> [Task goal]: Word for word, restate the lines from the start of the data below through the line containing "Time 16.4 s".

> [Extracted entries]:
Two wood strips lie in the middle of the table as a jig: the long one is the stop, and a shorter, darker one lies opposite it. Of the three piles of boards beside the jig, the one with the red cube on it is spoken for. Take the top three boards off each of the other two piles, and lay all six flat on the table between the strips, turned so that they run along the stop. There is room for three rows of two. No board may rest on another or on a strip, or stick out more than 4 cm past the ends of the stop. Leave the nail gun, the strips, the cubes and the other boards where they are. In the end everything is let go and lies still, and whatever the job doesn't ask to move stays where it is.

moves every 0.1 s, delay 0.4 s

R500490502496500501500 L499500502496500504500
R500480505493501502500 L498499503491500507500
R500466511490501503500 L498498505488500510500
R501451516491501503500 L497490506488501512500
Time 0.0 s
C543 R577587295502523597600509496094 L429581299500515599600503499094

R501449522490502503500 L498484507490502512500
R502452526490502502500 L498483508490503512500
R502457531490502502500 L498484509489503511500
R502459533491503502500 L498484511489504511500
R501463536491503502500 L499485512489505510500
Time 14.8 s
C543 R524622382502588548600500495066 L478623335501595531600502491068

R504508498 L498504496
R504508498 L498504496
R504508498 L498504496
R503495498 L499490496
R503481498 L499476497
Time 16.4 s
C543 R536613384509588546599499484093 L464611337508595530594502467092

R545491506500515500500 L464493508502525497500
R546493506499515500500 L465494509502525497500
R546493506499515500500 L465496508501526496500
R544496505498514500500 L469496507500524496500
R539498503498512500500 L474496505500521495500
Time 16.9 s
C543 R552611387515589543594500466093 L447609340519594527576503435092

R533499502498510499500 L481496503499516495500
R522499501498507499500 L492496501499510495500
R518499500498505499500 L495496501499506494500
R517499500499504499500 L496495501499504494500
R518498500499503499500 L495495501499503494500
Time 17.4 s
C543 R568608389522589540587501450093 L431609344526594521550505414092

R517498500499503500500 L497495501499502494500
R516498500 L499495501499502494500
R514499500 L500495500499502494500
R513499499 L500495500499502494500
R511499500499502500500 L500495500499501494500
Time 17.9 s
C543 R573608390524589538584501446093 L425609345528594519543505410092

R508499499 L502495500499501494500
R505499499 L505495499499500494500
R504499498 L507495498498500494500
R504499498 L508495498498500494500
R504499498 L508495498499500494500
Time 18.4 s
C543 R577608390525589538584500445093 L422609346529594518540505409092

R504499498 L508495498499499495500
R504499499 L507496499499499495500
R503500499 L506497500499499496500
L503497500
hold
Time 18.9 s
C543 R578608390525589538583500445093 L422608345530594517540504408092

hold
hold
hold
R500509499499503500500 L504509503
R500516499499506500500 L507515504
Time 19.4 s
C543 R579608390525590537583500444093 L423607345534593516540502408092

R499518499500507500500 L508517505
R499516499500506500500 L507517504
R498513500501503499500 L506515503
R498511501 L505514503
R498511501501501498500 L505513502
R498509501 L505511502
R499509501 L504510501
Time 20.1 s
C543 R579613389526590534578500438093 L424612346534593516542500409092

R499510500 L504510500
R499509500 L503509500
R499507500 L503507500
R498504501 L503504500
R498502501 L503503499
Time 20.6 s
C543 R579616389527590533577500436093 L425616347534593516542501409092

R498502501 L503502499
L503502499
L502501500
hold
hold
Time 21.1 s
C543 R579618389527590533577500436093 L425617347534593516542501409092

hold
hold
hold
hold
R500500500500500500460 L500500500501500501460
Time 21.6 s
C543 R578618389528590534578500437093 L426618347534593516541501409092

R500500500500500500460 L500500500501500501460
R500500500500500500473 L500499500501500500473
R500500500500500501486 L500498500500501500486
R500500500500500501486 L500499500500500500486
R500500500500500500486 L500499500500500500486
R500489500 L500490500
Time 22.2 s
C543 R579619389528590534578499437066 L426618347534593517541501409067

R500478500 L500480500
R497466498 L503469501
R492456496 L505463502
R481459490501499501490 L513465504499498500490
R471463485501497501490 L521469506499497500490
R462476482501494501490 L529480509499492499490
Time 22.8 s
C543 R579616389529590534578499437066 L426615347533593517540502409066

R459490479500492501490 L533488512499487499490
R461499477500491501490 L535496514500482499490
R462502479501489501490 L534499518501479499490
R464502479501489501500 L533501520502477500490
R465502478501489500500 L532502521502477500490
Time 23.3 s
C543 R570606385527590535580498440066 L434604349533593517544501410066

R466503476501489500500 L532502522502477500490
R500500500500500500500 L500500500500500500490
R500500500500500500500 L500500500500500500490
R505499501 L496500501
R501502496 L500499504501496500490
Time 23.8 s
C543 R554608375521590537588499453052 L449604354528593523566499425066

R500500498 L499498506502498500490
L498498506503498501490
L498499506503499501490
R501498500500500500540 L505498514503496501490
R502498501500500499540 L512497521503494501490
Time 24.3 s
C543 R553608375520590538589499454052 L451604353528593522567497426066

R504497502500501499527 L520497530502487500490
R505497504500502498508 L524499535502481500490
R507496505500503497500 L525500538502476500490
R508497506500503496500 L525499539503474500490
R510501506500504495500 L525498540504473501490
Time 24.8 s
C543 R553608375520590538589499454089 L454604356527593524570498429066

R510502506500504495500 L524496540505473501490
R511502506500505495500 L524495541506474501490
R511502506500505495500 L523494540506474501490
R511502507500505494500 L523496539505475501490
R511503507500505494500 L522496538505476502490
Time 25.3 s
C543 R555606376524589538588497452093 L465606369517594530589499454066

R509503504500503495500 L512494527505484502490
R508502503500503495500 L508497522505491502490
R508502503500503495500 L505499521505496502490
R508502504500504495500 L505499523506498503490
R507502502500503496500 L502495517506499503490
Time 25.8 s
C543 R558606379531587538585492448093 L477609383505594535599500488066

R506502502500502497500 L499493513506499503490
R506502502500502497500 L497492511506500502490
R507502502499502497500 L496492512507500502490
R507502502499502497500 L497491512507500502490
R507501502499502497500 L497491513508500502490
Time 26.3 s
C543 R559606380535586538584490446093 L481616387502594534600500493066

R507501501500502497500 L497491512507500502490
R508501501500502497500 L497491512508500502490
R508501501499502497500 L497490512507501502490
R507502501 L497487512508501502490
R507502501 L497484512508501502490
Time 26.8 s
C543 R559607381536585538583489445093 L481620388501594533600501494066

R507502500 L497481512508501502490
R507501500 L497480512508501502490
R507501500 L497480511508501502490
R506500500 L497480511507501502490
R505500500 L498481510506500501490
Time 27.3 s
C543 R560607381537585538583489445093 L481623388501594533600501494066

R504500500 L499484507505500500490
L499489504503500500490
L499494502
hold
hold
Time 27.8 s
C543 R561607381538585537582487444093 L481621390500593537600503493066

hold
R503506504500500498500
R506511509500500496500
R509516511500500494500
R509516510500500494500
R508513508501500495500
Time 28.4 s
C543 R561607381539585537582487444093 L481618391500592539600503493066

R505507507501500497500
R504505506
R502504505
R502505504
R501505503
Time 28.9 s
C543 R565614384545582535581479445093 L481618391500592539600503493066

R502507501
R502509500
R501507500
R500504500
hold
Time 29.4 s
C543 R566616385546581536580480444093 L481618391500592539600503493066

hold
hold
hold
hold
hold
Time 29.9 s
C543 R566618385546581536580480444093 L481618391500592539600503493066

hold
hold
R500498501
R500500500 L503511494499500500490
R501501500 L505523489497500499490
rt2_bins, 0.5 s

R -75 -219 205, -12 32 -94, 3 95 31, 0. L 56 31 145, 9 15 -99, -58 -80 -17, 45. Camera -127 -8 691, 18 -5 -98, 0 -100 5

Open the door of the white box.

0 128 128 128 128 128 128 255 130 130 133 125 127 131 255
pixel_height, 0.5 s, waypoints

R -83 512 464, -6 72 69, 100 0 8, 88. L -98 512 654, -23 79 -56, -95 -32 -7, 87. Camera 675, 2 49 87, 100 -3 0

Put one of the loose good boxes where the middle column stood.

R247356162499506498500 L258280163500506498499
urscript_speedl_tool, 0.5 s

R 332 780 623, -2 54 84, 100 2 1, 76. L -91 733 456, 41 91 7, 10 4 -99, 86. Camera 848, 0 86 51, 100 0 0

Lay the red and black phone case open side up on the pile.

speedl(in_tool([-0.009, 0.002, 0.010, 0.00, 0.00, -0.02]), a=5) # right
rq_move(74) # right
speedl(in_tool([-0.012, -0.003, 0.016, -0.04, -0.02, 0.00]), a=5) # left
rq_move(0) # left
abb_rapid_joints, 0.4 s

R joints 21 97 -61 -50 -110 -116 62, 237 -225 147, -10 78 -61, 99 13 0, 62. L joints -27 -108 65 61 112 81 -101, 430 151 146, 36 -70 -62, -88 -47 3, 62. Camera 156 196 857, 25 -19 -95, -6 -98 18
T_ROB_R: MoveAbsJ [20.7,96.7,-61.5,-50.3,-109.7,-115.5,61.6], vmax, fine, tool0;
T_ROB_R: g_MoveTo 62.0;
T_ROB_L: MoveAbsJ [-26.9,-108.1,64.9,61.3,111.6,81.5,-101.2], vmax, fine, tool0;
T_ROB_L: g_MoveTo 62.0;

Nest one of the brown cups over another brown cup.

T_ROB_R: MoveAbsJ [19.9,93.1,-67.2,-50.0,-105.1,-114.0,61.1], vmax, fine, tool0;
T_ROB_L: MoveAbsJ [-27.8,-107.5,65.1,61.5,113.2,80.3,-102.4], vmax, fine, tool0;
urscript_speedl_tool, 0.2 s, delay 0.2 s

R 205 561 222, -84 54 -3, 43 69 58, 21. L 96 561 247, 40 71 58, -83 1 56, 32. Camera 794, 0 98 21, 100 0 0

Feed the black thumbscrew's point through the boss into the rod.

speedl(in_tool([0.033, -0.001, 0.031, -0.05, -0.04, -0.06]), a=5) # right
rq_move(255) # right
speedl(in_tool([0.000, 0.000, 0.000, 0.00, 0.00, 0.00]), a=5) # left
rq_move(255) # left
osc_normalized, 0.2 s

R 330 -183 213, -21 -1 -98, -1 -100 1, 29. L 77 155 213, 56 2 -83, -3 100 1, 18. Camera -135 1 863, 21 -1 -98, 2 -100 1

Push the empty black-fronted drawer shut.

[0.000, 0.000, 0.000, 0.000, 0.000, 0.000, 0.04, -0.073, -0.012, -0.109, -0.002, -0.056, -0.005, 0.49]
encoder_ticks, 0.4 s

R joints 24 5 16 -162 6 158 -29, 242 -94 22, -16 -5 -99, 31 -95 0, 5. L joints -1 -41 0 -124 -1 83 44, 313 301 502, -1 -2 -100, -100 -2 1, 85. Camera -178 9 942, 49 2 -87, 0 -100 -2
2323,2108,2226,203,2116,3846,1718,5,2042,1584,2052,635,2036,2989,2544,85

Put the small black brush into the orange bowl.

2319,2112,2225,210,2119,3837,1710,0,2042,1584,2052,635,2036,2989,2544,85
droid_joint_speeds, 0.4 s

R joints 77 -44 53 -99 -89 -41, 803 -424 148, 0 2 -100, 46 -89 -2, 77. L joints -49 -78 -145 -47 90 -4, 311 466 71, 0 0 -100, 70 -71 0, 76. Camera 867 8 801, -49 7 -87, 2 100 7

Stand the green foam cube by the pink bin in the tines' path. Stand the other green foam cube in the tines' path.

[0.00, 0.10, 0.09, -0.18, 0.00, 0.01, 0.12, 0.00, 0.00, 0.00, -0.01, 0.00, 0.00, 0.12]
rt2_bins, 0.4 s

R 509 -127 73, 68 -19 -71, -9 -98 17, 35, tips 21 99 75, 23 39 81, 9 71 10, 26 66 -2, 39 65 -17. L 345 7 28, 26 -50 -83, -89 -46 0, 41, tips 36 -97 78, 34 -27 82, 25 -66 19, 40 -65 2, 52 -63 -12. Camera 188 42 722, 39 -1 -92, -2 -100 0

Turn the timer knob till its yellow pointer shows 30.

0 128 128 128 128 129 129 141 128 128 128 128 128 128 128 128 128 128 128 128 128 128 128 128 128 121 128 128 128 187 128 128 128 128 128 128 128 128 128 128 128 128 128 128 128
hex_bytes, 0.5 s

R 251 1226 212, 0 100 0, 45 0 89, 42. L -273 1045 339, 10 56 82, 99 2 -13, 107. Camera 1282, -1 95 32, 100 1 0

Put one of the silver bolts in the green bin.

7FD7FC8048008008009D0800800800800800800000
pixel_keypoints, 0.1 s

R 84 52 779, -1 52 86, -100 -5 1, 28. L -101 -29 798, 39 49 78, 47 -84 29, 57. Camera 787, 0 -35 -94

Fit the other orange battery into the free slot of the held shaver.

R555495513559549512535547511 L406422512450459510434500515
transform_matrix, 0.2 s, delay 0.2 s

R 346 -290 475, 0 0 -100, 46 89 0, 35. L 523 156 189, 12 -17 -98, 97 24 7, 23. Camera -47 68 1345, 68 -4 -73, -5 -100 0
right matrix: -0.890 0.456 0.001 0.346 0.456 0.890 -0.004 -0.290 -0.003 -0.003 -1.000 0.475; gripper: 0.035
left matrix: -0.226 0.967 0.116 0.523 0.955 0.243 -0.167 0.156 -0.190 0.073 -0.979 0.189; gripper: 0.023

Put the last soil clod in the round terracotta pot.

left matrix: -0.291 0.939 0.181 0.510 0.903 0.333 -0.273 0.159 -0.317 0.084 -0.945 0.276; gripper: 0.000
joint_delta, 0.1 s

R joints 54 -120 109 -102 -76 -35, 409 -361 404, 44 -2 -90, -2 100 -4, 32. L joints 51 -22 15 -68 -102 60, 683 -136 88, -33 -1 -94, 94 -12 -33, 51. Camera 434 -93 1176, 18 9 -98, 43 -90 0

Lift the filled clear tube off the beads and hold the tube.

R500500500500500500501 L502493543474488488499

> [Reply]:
Two wood strips lie in the middle of the table as a jig: the long one is the stop, and a shorter, darker one lies opposite it. Of the three piles of boards beside the jig, the one with the red cube on it is spoken for. Take the top three boards off each of the other two piles, and lay all six flat on the table between the strips, turned so that they run along the stop. There is room for three rows of two. No board may rest on another or on a strip, or stick out more than 4 cm past the ends of the stop. Leave the nail gun, the strips, the cubes and the other boards where they are. In the end everything is let go and lies still, and whatever the job doesn't ask to move stays where it is.

moves every 0.1 s, delay 0.4 s

R500490502496500501500 L499500502496500504500
R500480505493501502500 L498499503491500507500
R500466511490501503500 L498498505488500510500
R501451516491501503500 L497490506488501512500
Time 0.0 s
C543 R577587295502523597600509496094 L429581299500515599600503499094

R501449522490502503500 L498484507490502512500
R502452526490502502500 L498483508490503512500
R502457531490502502500 L498484509489503511500
R502459533491503502500 L498484511489504511500
R501463536491503502500 L499485512489505510500
Time 14.8 s
C543 R524622382502588548600500495066 L478623335501595531600502491068

R504508498 L498504496
R504508498 L498504496
R504508498 L498504496
R503495498 L499490496
R503481498 L499476497
Time 16.4 s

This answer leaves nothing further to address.